After deciding on a topic for this project we began to research the rattleback in depth. We began by searching the internet for information that might be of some use. We were finally able to contact Monica Schulze from the Department of Physics and Astronomy at the University of Canterbury in New Zealand.

     Ms. Schulze had done a paper [4] on the non-mathematical analysis of the motions of a semi-ellipsoidal spinner for her thesis. Her report provided us with a list of references that were used in her paper. Among these references was a paper by Kane, "Realistic Mathematical Modeling of the Rattleback" [3]. We contacted several local and college libraries but were unable to come up with any of the references that were listed. At the same time we were also searching for information on where we might be able to locate some of these articles through the internet. After days of searching and e-mailing many sites including many prominent universities and not coming up with anything which would be of help to us we finally decided to e-mail the library at Texas Tech University to see if they could provide any suggestions. We were truly surprised then, when they e-mailed us back the next day to say that they had Ref [3] and three other articles referenced in Ref [4] located in their library. Since Texas Tech is over 100 miles away from us we had them fax the articles to our local library where we were finally able to obtain them and continue on with our project.

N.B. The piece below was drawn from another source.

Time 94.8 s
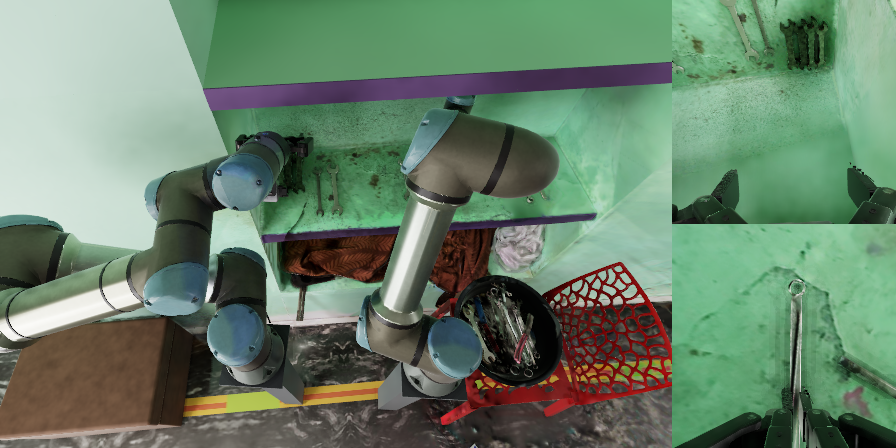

    Ref [3] was the basis for beginning our project. Kane's 1986 analysis formed the theory for modeling the rattleback. We, with the help of Dr. John Russell of the University of New Mexico School of Engineering, decided to take this analysis to the next level and try to numerically solve the equations allowing predictions about the behavior of the device. We also hoped that this analysis would lead to a graphical interpretation that would simulate its path after varying various input parameters. In order to pursue this endeavor we had to simplify things by assuming no slip. We wanted to solve the equations under the simplest conditions so we could study the rattleback's behavior. We realize that slippage and energy dissipation due to air will occur but felt that performing the experiments in a no slip and simulated vacuum environment was the best starting place for our project.